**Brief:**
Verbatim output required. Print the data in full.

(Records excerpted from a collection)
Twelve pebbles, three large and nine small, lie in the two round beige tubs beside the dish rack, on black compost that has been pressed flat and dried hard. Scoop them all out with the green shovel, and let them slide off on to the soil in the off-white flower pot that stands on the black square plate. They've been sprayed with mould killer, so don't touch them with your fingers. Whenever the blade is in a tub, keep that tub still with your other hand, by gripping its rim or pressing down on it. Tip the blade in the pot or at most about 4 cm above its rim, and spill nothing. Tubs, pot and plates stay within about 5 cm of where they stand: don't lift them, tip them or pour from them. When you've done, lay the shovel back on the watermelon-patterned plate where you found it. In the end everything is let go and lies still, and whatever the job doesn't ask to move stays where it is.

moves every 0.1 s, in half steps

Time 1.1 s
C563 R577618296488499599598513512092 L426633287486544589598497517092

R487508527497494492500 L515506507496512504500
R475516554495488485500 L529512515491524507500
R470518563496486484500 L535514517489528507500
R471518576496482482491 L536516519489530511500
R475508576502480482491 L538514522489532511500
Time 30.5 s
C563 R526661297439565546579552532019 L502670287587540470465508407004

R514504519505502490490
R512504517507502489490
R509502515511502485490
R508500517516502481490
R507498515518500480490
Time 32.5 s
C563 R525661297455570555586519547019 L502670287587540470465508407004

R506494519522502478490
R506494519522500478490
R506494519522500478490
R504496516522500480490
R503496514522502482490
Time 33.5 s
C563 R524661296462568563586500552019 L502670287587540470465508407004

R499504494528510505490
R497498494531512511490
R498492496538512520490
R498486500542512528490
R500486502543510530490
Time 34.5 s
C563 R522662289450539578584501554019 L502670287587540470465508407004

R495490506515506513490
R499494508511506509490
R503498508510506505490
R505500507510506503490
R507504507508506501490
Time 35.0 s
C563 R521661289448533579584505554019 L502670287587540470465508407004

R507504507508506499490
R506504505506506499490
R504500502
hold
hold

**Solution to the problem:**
Twelve pebbles, three large and nine small, lie in the two round beige tubs beside the dish rack, on black compost that has been pressed flat and dried hard. Scoop them all out with the green shovel, and let them slide off on to the soil in the off-white flower pot that stands on the black square plate. They've been sprayed with mould killer, so don't touch them with your fingers. Whenever the blade is in a tub, keep that tub still with your other hand, by gripping its rim or pressing down on it. Tip the blade in the pot or at most about 4 cm above its rim, and spill nothing. Tubs, pot and plates stay within about 5 cm of where they stand: don't lift them, tip them or pour from them. When you've done, lay the shovel back on the watermelon-patterned plate where you found it. In the end everything is let go and lies still, and whatever the job doesn't ask to move stays where it is.

moves every 0.1 s, in half steps

Time 1.1 s
C563 R577618296488499599598513512092 L426633287486544589598497517092

R487508527497494492500 L515506507496512504500
R475516554495488485500 L529512515491524507500
R470518563496486484500 L535514517489528507500
R471518576496482482491 L536516519489530511500
R475508576502480482491 L538514522489532511500
Time 30.5 s
C563 R526661297439565546579552532019 L502670287587540470465508407004

R514504519505502490490
R512504517507502489490
R509502515511502485490
R508500517516502481490
R507498515518500480490
Time 32.5 s
C563 R525661297455570555586519547019 L502670287587540470465508407004

R506494519522502478490
R506494519522500478490
R506494519522500478490
R504496516522500480490
R503496514522502482490
Time 33.5 s
C563 R524661296462568563586500552019 L502670287587540470465508407004

R499504494528510505490
R497498494531512511490
R498492496538512520490
R498486500542512528490
R500486502543510530490
Time 34.5 s
C563 R522662289450539578584501554019 L502670287587540470465508407004

R495490506515506513490
R499494508511506509490
R503498508510506505490
R505500507510506503490
R507504507508506501490
Time 35.0 s
C563 R521661289448533579584505554019 L502670287587540470465508407004

R507504507508506499490
R506504505506506499490
R504500502
hold
hold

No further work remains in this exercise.